Nov 11, 2014

TECH/ RELIGION: Hindus Go Online for Festival Blessings

Hindus Go Online for Festival Blessings


NEW DELHI -- Thousands of Indians living abroad are logging on to religious Web sites in the run-up to the main Hindu festival of Diwali, courtesy of a stream of portals offering such services as online praying and blessings.

Oct. 21 marks the beginning of the five-day Hindu festival of lights, and some of the millions of Indians living in countries such as Britain, the United States and Canada are electronically joining in the celebrations back home.

For prices ranging from $8 to $15, religious portals are offering prayer sessions for tech-savvy devotees at temples in India, sending them a DVD of the prayer and offerings such as dried flowers or vermilion, blessed by a priest.

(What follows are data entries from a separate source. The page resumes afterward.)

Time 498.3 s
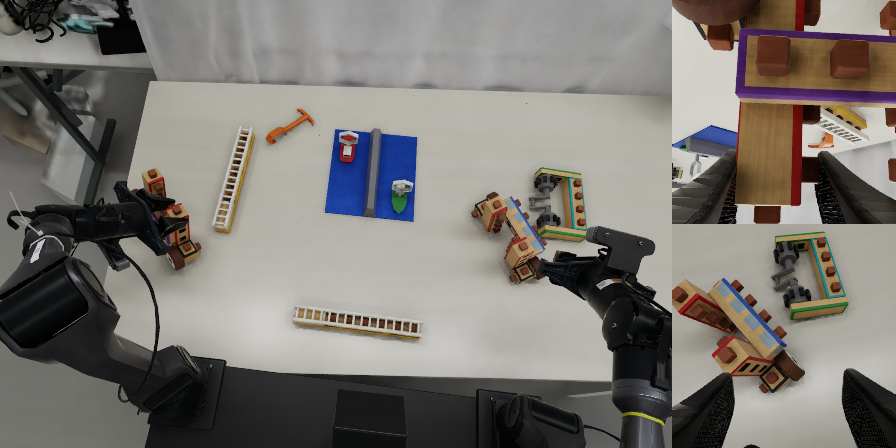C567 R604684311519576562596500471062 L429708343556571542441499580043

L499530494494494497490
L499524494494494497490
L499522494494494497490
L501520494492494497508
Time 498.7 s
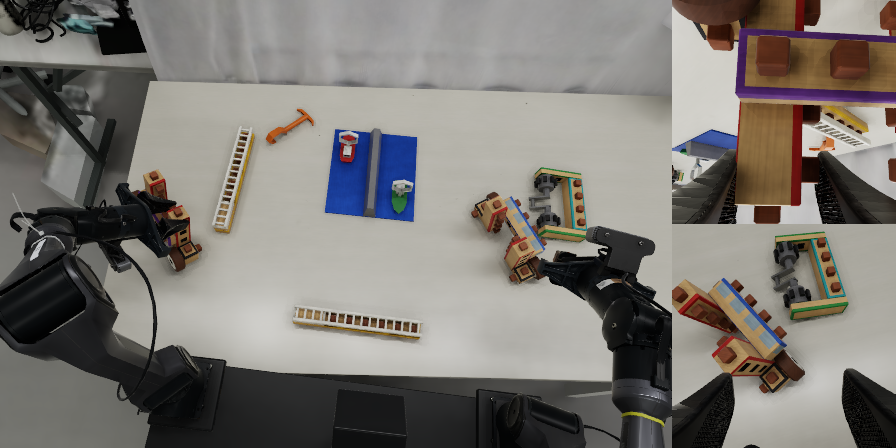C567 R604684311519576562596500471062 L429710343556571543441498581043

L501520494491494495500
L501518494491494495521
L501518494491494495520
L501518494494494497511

Worshipers can also pick up idols, incense sticks and religious books from these holy Web malls, all at the click of a mouse.

The number "of people registering online for puja [prayer] during this festival season has surged almost three to four times from the normal days," said Mervyn Jose of Saranam, an India-based site, http://www.saranam.com/.

About 60 percent of Saranam's clients are living overseas, the majority of whom are Indian information technology professionals in their thirties, who are too busy or too distant to get to a temple.

"It is technology which is enabling us to reach the Gods at the click of a mouse," says Jose, a former engineer.

But despite most major temples and religious organizations having their own Web sites, many are not happy with the modern version of worshipping God.

"Though priests perform pujas for our clients, they are not all happy doing it, even the temple authorities and trusts are not very encouraging," says Jose, who offers clients a list of about 150 temples across India to do their prayer sessions.

However, some priests are sympathetic to the new breed of devotees.

"Time is changing and so are devotees, they don't have so much time and they live very far," said Gopal Pujari, a priest at the revered Vaishno Devi shrine in India's northern state of Jammu and Kashmir. "But they have devotion in heart and despite all the constraints, they still remember God in any which way they can."